There were news packages done around how the trading relationship between the UK and Ireland post-Brexit might create tensions in Ireland, Damazer says, but they weren’t given enough prominence. “Many of them didn’t have much depth,” he adds.
There was, Damazer argues, a “massive disequilibrium” between the importance of the issue in Ireland and the UK, which in part can explain some of the misconceptions surrounding the backstop — the Brexit sticking point, an insurance policy intended to prevent a hard border reappearing in Ireland — in media coverage.
“EU membership for both the UK and Ireland was the mechanism that ensured relations would work both economically and politically,” he says. “The fact we decided to leave, that was thrown out.”
Damazer contends that the root cause of the BBC’s lack of nuanced reporting on Irish issues can be traced back to a dearth of regular reporting of Irish issues — which were visibly less common in the aftermath of the long-sought-after peace process.
“For many years, the standard criticism of media coverage of Ireland, including the BBC, was that all they ever cared about were the Troubles. That we only ever turned up in Northern Ireland when it featured extraordinary violence and terrorism,” he says. “Like all these kinds of criticisms, there were elements of truth in it and elements of wishful thinking.”
Coverage of Irish issues after the Good Friday Agreement mostly waned, due in part to a lack of “immediate urgency” since terrorism and violence become less commonplace.
With the exception of social issues — namely two recent referendums on same-sex marriage and abortion, as well as stories stemming from Catholic Church scandals — little time was invested in Ireland, Damazer argues.
“There is a legitimate excuse that lots of other things are going on in the world, but it means you don’t have a strong Dublin base to begin with. So when you get what is a very, very important political and diplomatic story for Ireland — Brexit — you don’t have very much going on there in the first place,” he says.
“With hindsight, it would have been better to invest quite heavily in putting in infrastructure and a bit of expertise around Dublin politics, Dublin economics, Dublin trade — especially in relation to the EU.”
In Damazer’s estimation, although many within the BBC are conscious of the flawed Irish coverage, the issues persist. He highlighted last week’s 10 o’clock news as an example, citing some coverage of the Irish border under a no-deal scenario.
“They said: Here is the border, and people will take advantage of it in terms of security and customs.

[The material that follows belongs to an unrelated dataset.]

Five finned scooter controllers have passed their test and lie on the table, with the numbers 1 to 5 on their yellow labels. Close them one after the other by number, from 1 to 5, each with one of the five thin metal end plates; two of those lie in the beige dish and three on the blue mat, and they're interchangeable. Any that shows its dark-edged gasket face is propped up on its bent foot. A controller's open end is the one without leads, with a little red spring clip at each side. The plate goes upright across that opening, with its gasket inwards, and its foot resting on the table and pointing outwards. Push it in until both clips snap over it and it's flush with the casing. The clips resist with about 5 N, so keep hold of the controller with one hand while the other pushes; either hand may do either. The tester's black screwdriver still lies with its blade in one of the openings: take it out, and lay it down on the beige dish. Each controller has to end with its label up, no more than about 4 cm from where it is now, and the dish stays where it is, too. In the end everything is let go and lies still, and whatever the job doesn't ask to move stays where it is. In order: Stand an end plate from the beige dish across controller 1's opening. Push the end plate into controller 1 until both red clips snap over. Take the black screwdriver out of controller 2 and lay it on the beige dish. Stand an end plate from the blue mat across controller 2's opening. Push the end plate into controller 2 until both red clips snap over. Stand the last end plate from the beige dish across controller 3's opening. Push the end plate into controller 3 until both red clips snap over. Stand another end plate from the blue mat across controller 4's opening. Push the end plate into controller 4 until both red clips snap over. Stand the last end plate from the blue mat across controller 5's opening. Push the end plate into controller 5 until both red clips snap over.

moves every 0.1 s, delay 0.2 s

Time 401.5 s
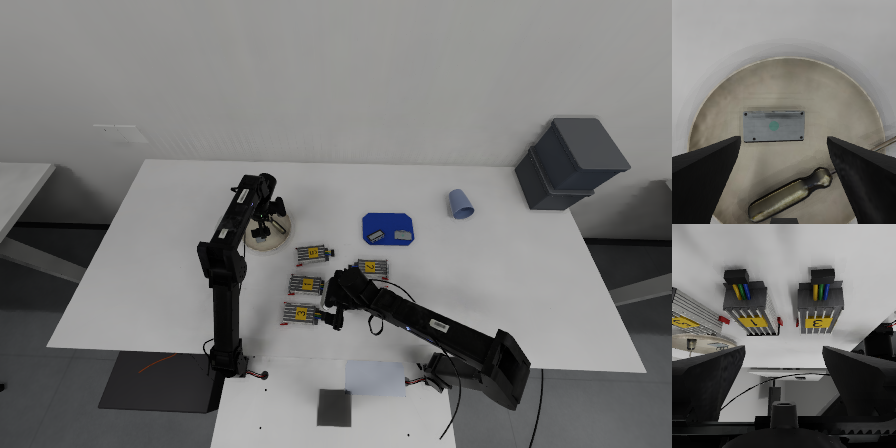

But it’s not the same as understanding the depth of feeling [in Ireland] — particularly in terms of the Republic of Ireland’s rather troubled relationship directly with the UK, and England in particular,” he says. “These issues have not shown the BBC at it’s very best and I don’t suppose many others have done it well either.”
A dedicated, rooted Dublin correspondent, who pops up outside the Dail to explain Irish political and economic issues, may have led to less flawed coverage, Damazer notes.
There would have been a realisation that Varadkar had true cross-party consensus and how that gave him leverage in talks; greater understanding of Ireland’s relationship with the EU; better analysis of the Irish public’s view towards the EU and towards Brexit.
“At a very early stage, Barnier made it clear that the Irish issues needed to considered right, front and centre. That was the moment — long before the first agreement was signed — when alarm bells for journalists should’ve started ringing,” he says.
“How are [politicians] going to solve it? As a bunch of serious public service broadcasters, we need to ensure that this issue is properly explored and scrutinised. I’m not sure that process ever happened.”
“[Irish issues] were not completely neglected or tackled, but what would not be controversial to say, is that the weight of the issue has now was in no way properly reflected in the national debate — very much including the BBC – during the campaigns.”